Beyond Vassar

Thriving in Tinseltown

By Larry Hertz

The head of a U.S. counter-terrorism agency races the clock to head off a series of looming disasters. The brother of a man wrongly convicted of a crime tries to spring him from prison. Survivors of a plane crash cope with life on a mysterious, uncharted island. A high school student who is bitten by a werewolf tries desperately to maintain a normal life.

Monica Johnson Macer ’93, who started as a writers’ assistant on 24, found herself writing for a succession of hit shows.
Monica Johnson Macer ’93, who started as a writers’ assistant on 24, found herself writing for a succession of hit shows.

As a member of the writing teams for Fox’s 24 and Prison Break, ABC’s Lost, and MTV’s Teen Wolf, Monica Johnson Macer ’93 has played a role in bringing these disparate characters to life. As she begins her latest venture as a writer for the ABC hit Nashville, Macer says she thoroughly enjoys creating plots and characters for TV audiences—the long hours and vagaries of the entertainment business notwithstanding.

The journey from the Vassar campus to Hollywood was anything but a straight line.

“I knew I wanted to write for a living when I got to college, but I had no idea what direction it would take,” Macer says. During her freshman year, she wrote a play called Vassar in a Nutshell that poked fun at some of the cliques on campus. College administrators used the play as a springboard for a discussion on campus life and race relations. Feeling empowered, the Africana Studies major followed up with a more serious play about race for her senior thesis.

After graduation, Macer worked a series of low-paying theater jobs and internships in the New York/New Jersey area, until a director she had met while working at George Street Playhouse in New Brunswick, New Jersey, urged her to go to Los Angeles and pursue screenwriting. Six months later, Macer and her then-boyfriend, now-husband, actor Sterling Macer, Jr., drove across the country, moved in with her mother, and began looking for work.
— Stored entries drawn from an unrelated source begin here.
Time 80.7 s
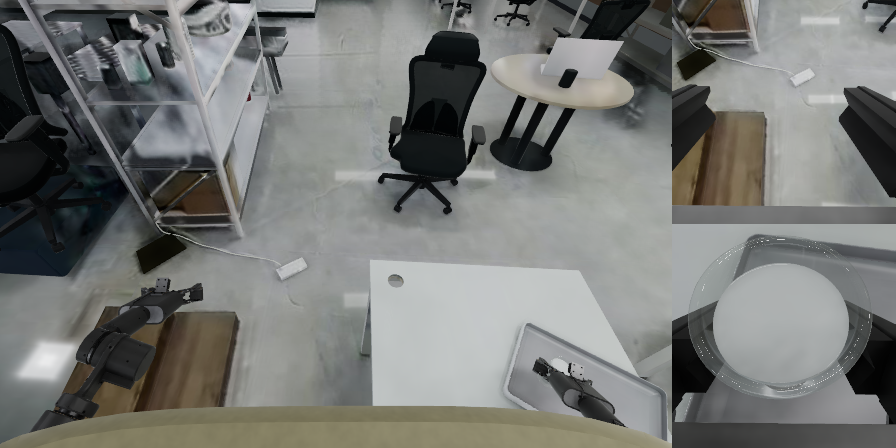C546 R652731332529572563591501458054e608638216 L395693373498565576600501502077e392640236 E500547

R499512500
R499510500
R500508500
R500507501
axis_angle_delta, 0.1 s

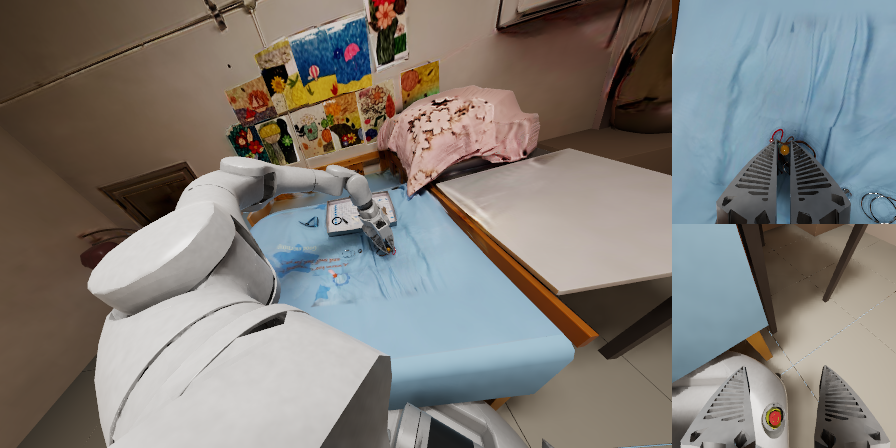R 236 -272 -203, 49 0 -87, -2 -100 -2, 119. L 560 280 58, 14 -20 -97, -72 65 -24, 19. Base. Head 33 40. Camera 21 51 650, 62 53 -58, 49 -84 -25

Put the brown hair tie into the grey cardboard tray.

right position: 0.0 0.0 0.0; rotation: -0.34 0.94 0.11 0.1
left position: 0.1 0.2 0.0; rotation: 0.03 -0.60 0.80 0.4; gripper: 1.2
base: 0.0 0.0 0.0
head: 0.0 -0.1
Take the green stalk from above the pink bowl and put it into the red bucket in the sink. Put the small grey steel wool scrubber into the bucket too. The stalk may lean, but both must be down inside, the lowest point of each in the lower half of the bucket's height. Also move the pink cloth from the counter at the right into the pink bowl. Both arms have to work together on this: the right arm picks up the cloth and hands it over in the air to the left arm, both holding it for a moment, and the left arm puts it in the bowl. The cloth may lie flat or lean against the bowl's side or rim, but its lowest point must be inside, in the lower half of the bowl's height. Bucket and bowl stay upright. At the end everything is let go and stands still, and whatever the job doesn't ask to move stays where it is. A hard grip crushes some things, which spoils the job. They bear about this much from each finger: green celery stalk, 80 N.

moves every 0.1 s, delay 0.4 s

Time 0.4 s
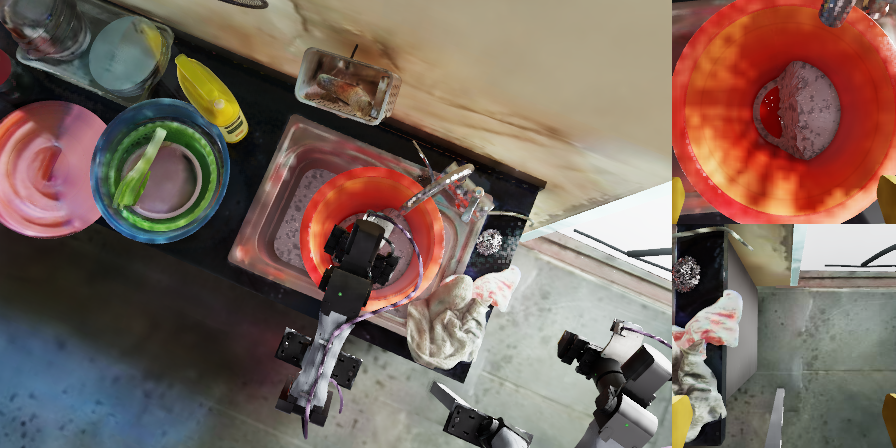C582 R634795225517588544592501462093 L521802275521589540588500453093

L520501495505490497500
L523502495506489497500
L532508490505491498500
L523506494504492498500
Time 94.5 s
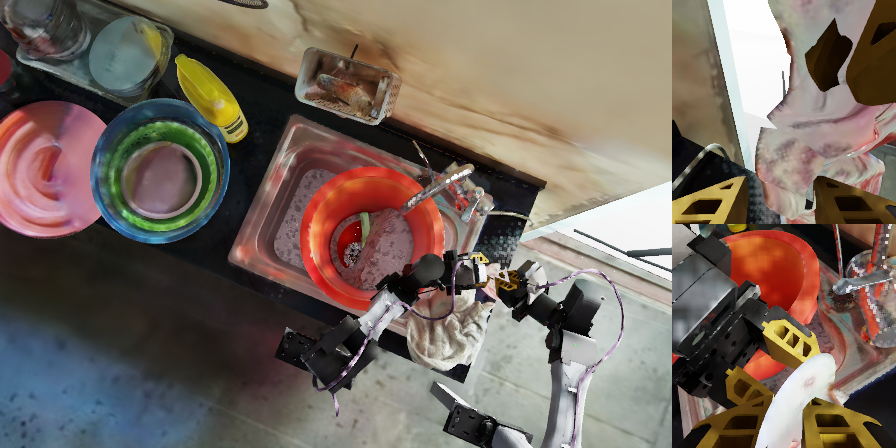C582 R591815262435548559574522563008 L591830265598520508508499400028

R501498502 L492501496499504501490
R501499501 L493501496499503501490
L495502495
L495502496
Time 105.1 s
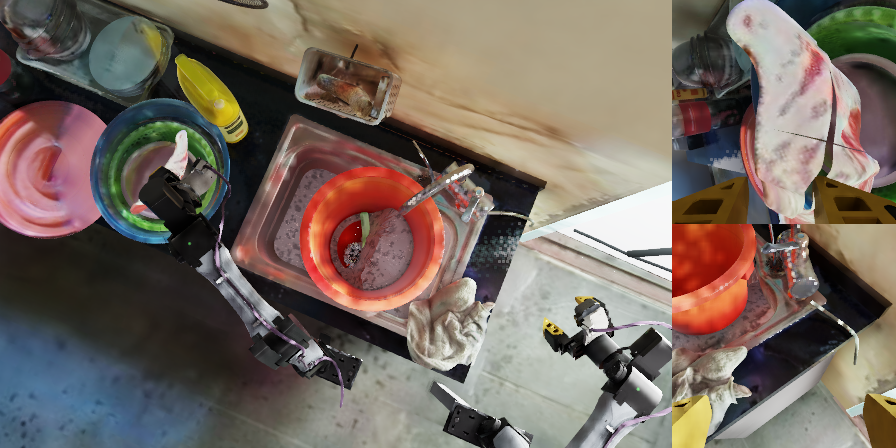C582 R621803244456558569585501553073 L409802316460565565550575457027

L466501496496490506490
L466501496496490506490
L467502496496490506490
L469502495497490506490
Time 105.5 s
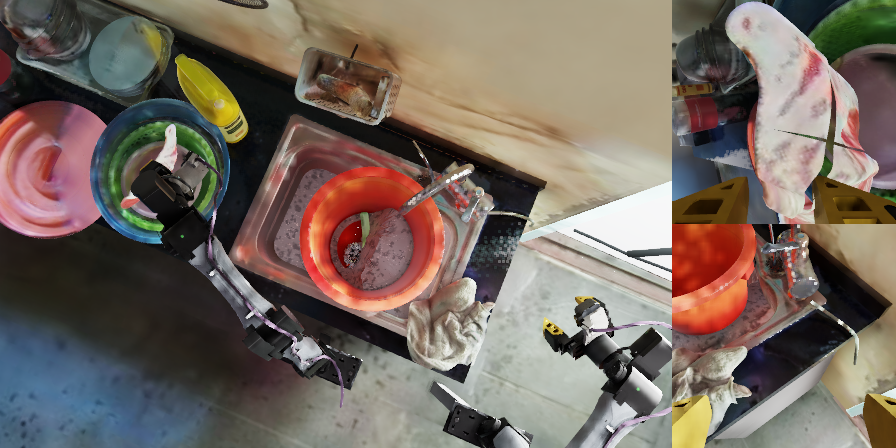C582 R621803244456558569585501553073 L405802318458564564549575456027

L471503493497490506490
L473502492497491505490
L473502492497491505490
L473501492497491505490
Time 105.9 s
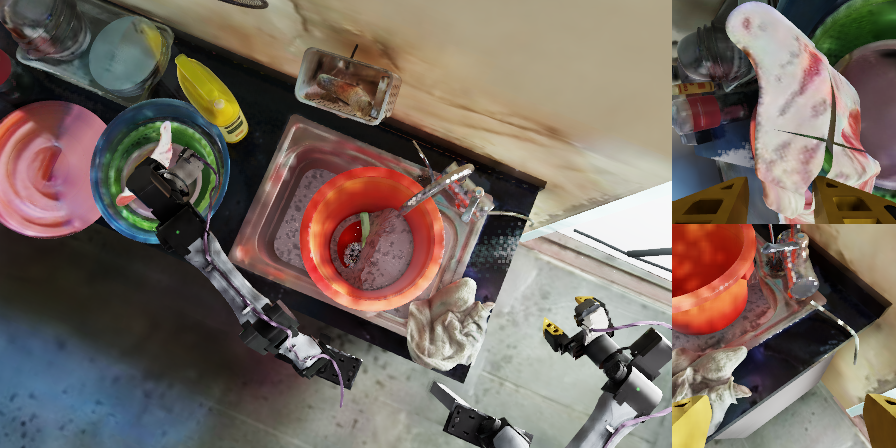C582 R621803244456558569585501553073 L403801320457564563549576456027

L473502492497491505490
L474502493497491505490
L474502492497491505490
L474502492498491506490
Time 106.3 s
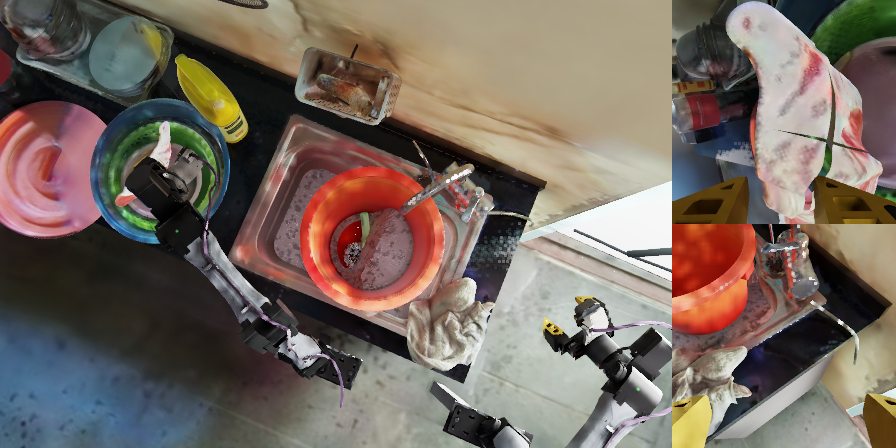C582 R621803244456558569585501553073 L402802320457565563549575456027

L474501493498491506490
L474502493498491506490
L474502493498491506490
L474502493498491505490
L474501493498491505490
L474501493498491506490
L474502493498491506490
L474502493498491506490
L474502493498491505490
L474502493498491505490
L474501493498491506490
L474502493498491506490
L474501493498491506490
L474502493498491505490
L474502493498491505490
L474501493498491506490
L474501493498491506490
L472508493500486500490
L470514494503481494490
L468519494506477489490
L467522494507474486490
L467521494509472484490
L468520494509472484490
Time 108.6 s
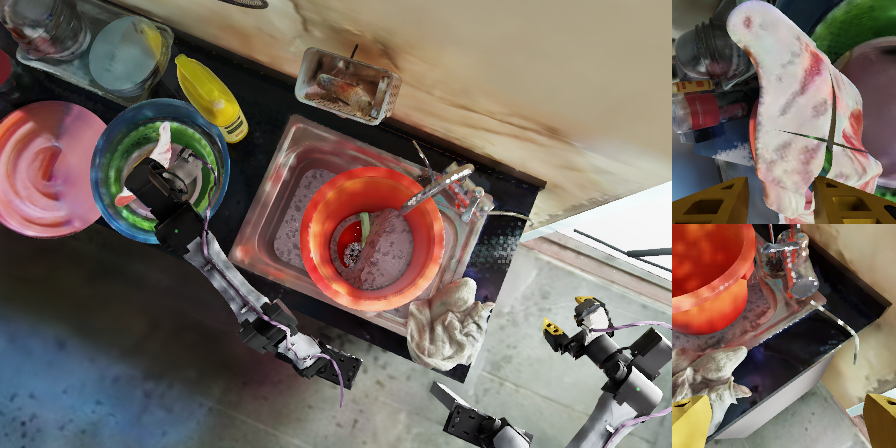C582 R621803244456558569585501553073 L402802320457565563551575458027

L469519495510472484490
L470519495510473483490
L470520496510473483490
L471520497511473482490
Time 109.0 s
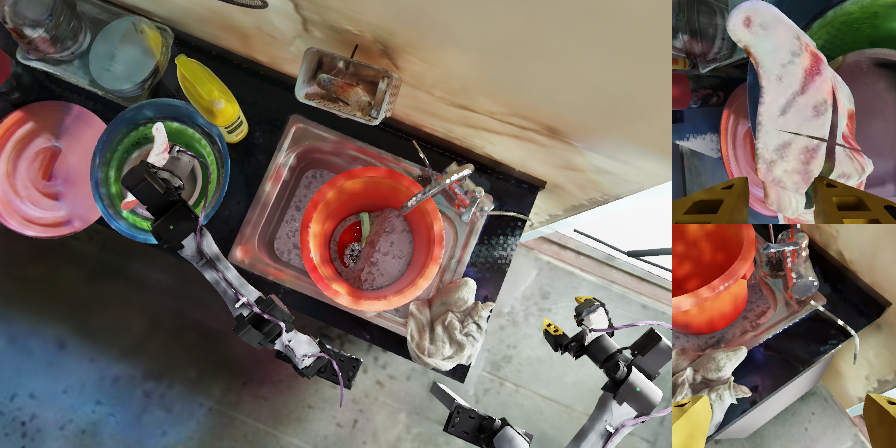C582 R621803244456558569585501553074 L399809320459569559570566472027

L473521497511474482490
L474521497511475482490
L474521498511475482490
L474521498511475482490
Macer’s first big break came when two fellow Vassar alums—Tulani Bridgewater Kowalski ’93 and Damon Ross ’94, who were working for Nickelodeon—helped her secure an interview. A job there eventually led to a writers’ training position at Fox that paved the way for a job as a writers’ assistant for the Fox hit 24.

Some of her tasks for 24 involved some undercover work. Under orders not to reveal that she was working for the show, Macer was once asked to do some research on what would happen if a “dirty bomb” of a given strength were detonated 3,000 feet above the ground.

When she heard ABC was looking for writers for the first season of Lost, she applied for the job but was convinced she had “totally blown” the interview. “All the people hiring for Lost were crazy about 24, so I spent about 22 minutes of a 30-minute interview answering their questions about the gossip on the show,” Macer says.

She got the job anyway and helped shape two of the characters on Lost: a Korean-American couple named Sun and Jin. Macer, who is of mixed-race—one of her parents is African American and the other Korean—says, “Long after I left the show, a writer told me, ‘Your DNA is still in those characters.’”

When Macer joined the writing staff of MTV’s Teen Wolf in 2011, she was given additional responsibilities, overseeing casting for the show’s executive producer and creator, Jeff Davis. It was during a production meeting that Macer found out she and Davis had something in common. He also had graduated from Vassar (in 1997). “It was a great moment, and we bonded a bit,” Macer says.

Now an established writer, Macer says she has some ideas for an original series, and she’s working on a screenplay for a feature film, “but I’m not ready to pitch either of them quite yet.”